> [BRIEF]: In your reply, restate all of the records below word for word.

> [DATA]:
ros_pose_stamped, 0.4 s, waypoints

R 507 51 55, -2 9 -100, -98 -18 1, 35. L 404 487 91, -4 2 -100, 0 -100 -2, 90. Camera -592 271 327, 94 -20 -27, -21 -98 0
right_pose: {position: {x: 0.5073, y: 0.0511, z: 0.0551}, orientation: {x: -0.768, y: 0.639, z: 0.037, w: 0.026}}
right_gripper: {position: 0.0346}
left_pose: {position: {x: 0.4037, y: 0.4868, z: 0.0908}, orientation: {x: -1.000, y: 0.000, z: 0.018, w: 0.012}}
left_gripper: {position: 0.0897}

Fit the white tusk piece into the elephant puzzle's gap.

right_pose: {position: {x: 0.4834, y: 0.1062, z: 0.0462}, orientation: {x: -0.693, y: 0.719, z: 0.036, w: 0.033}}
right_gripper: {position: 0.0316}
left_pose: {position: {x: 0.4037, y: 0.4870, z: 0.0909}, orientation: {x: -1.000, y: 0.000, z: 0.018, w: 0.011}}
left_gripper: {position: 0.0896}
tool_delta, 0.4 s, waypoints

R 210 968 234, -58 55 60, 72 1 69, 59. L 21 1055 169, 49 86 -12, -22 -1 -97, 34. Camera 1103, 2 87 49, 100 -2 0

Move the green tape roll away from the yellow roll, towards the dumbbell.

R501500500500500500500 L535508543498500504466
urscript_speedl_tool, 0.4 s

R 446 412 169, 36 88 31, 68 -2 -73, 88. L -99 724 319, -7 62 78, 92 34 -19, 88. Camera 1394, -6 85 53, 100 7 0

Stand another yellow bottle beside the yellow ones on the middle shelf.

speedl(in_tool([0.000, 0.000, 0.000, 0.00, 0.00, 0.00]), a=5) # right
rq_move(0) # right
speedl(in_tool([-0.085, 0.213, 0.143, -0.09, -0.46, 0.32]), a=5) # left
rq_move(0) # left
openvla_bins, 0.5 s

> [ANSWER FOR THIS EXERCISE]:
ros_pose_stamped, 0.4 s, waypoints

R 507 51 55, -2 9 -100, -98 -18 1, 35. L 404 487 91, -4 2 -100, 0 -100 -2, 90. Camera -592 271 327, 94 -20 -27, -21 -98 0
right_pose: {position: {x: 0.5073, y: 0.0511, z: 0.0551}, orientation: {x: -0.768, y: 0.639, z: 0.037, w: 0.026}}
right_gripper: {position: 0.0346}
left_pose: {position: {x: 0.4037, y: 0.4868, z: 0.0908}, orientation: {x: -1.000, y: 0.000, z: 0.018, w: 0.012}}
left_gripper: {position: 0.0897}

Fit the white tusk piece into the elephant puzzle's gap.

right_pose: {position: {x: 0.4834, y: 0.1062, z: 0.0462}, orientation: {x: -0.693, y: 0.719, z: 0.036, w: 0.033}}
right_gripper: {position: 0.0316}
left_pose: {position: {x: 0.4037, y: 0.4870, z: 0.0909}, orientation: {x: -1.000, y: 0.000, z: 0.018, w: 0.011}}
left_gripper: {position: 0.0896}
tool_delta, 0.4 s, waypoints

R 210 968 234, -58 55 60, 72 1 69, 59. L 21 1055 169, 49 86 -12, -22 -1 -97, 34. Camera 1103, 2 87 49, 100 -2 0

Move the green tape roll away from the yellow roll, towards the dumbbell.

R501500500500500500500 L535508543498500504466
urscript_speedl_tool, 0.4 s

R 446 412 169, 36 88 31, 68 -2 -73, 88. L -99 724 319, -7 62 78, 92 34 -19, 88. Camera 1394, -6 85 53, 100 7 0

Stand another yellow bottle beside the yellow ones on the middle shelf.

speedl(in_tool([0.000, 0.000, 0.000, 0.00, 0.00, 0.00]), a=5) # right
rq_move(0) # right
speedl(in_tool([-0.085, 0.213, 0.143, -0.09, -0.46, 0.32]), a=5) # left
rq_move(0) # left
openvla_bins, 0.5 s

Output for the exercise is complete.